Spirit helpers existed for those, like his uncle, whose lives revolved around tradition and heritage, not modern men like himself.
Then how the hell did he explain Winter’s experience with Wolf?
Maybe he’d been looking at this wrong. Grandparents Cave was about a half mile away. Instead of Wolf connecting with Winter, the spirit hoped to frighten her so she’d never want to return to the area.
Weary of asking questions without answers, he retraced hi
s steps. Winter was standing near her sleeping bag, a slight form surrounded by the wilderness.
She nodded but didn’t speak.
“I wasn’t going anywhere,” he said.
“Not without your shoes.”
He chuckled. “You’re right, not without my shoes. Were you looking for Wolf?”
“Don’t ask. Come morning, I might convince myself none of that happened.”
I don’t think so. “Speaking of morning, have you thought about what you’re going to do?”
“No.”
“You should.”
“I guess.” She settled cross-legged on top of her sleeping bag. “Who’s coming here? How are murder investigations in the park handled?”
“I don’t recall if there’s ever been another. We have a number of law enforcement- trained rangers, including a couple who could be considered detectives.”
“Guess I need to talk to them. Tell them what I saw.”
She hadn’t seen anything he hadn’t, but she was right. Whether she wanted to or not, she was going to be a vital part of the investigation. Eventually, her role would be over, and she’d go back to where she’d come from and resume her life.
“You mentioned you wanted to tell Dr. Gilsdorf’s son, but you can let someone here contact the university.”
“I need to personally talk to Dr. Wilheim.”
“You believe he might take Dr. Gilsdorf’s place?”

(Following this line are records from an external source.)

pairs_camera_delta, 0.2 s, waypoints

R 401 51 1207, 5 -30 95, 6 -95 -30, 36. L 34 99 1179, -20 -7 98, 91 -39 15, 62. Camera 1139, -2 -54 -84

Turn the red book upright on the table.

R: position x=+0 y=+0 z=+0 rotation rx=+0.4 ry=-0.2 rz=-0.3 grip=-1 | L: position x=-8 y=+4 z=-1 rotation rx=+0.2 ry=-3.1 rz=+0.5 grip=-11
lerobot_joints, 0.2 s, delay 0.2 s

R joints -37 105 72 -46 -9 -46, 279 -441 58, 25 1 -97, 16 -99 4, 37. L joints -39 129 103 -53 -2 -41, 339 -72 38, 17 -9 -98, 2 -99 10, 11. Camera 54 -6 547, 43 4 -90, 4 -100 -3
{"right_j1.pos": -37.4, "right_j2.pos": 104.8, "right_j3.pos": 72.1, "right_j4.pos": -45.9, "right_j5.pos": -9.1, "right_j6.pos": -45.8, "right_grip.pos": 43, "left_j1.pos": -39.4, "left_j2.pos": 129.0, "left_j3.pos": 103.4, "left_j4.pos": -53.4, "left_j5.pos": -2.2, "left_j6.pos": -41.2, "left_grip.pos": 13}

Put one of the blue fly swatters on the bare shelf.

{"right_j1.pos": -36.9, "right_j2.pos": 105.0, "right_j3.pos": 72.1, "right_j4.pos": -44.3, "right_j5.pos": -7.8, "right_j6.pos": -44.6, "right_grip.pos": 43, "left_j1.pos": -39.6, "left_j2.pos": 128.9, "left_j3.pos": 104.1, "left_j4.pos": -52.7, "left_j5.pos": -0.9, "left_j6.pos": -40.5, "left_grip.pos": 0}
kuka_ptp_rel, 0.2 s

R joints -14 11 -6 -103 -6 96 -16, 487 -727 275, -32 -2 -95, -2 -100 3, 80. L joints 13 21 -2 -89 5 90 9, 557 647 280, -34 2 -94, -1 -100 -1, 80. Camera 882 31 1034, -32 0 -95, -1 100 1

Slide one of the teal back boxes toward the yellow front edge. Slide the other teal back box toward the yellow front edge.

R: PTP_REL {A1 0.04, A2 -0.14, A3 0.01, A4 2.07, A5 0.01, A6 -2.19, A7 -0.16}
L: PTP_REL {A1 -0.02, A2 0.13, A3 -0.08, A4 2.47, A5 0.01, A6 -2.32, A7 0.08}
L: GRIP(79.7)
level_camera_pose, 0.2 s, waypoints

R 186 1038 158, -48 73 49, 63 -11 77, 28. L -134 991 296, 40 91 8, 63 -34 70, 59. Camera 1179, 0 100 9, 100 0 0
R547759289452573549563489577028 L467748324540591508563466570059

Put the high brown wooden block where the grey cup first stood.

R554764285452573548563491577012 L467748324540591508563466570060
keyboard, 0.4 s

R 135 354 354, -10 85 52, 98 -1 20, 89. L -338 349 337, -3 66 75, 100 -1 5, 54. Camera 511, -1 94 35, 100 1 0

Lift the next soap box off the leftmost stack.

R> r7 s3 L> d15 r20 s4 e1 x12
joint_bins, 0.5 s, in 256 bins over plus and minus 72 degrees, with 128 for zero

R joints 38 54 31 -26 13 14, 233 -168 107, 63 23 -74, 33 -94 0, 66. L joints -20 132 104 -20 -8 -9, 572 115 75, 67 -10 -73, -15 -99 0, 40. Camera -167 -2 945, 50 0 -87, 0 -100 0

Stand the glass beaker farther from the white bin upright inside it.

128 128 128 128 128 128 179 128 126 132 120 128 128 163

“I’m sure he’ll insist on it.”
He wondered if it had occurred to her that the Natives might use Dr. Gilsdorf’s murder as ammunition in trying to get the study shut down. When Dr. Gilsdorf had initially contacted the Hoh and other tribes, no one had been particularly concerned that he could accomplish anything without assistance. That mindset had changed once they’d realized the professor was concentrating on the Ghost Totem Ridge area.
Maybe one or more tribal members had done more than resent Dr. Gilsdorf’s presence. Maybe that person or persons had put an end to the threat he presented.